Objective. Periodontal disease has been associated with systemic inflammation and may be a risk factor for autoimmune diseases. This study evaluated the association between periodontal disease and the risk of incident psoriasis in a large prospective cohort study. Material and methods. Self-reported history of periodontal bone loss, from 1998–2008, was evaluated as a risk factor for incident psoriasis among 60,457 women in the Nurses' Health Study. Secondary analyses examined associations between history of tooth loss and number of natural teeth and psoriasis risk. Cox proportional hazards models were used to assess multivariate estimates, adjusting for age, cigarette smoking, body mass index, alcohol intake and physical activity. Results. An increased multivariate risk of psoriasis was observed for those with mild periodontal bone loss (RR = 1.35, 95% CI = 1.03–1.75) and moderate-to-severe periodontal bone loss (RR = 1.49, 95% CI = 1.08–2.05), as compared to those without periodontal bone loss, after adjusting for age, cigarette smoking, body mass index, alcohol intake, physical activity and tooth loss. Number of natural teeth and tooth loss were not associated with risk of psoriasis in this study.
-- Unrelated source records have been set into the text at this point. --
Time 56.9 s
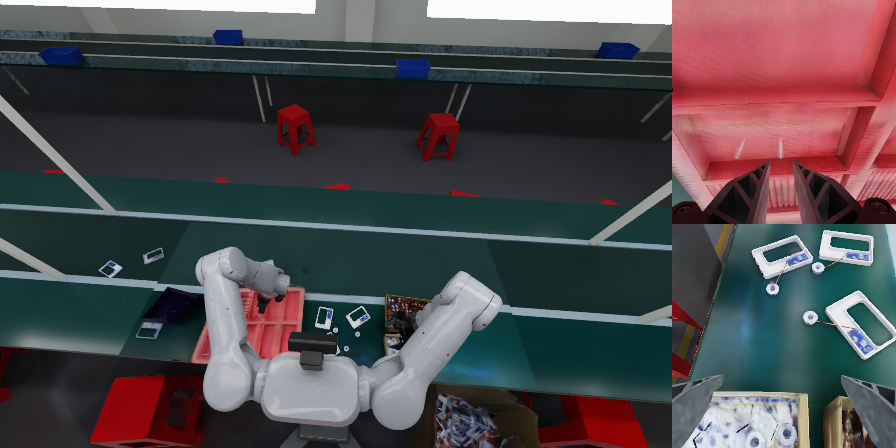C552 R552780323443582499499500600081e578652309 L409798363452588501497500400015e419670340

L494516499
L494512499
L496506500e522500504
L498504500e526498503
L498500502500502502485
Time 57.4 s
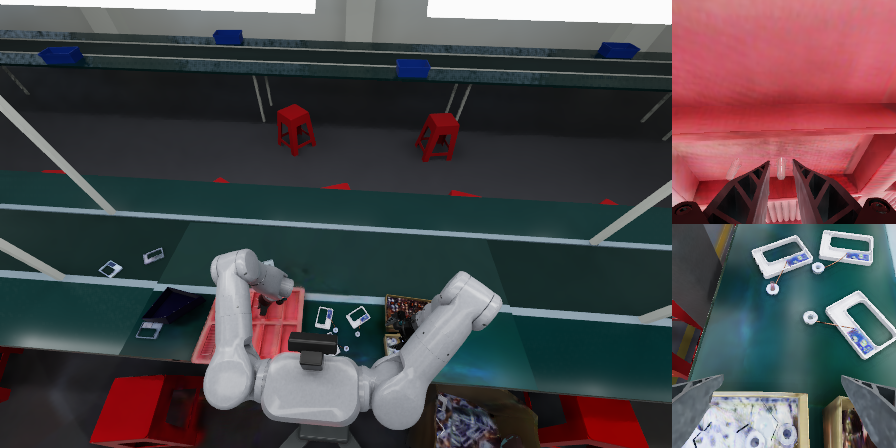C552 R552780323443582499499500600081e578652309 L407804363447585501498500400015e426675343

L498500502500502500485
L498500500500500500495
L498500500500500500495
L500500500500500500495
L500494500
Conclusion. This study shows that a history of periodontal bone loss may increase risk of subsequent psoriasis. A limitation of this study is that it is based on self-reported measures.

Acknowledgements

The authors thank the participants in the Nurses' Health Study cohort and the Channing Laboratory, Department of Medicine, Brigham and Women's Hospital and Harvard Medical School, Boston, MA. They also thank the Medical Dermatology Society for the Mentorship Award, which was used to support this research.

Declaration of interest: Dr Abrar A. Qureshi has received a grant from Amgen/Pfizer to evaluate ‘Biomarkers in psoriasis and psoriatic arthritis'. He also serves as a consultant for Abbott, Centocor, Novaritis and the Centers for Disease Control and Prevention. The other authors report no conflicts of interest.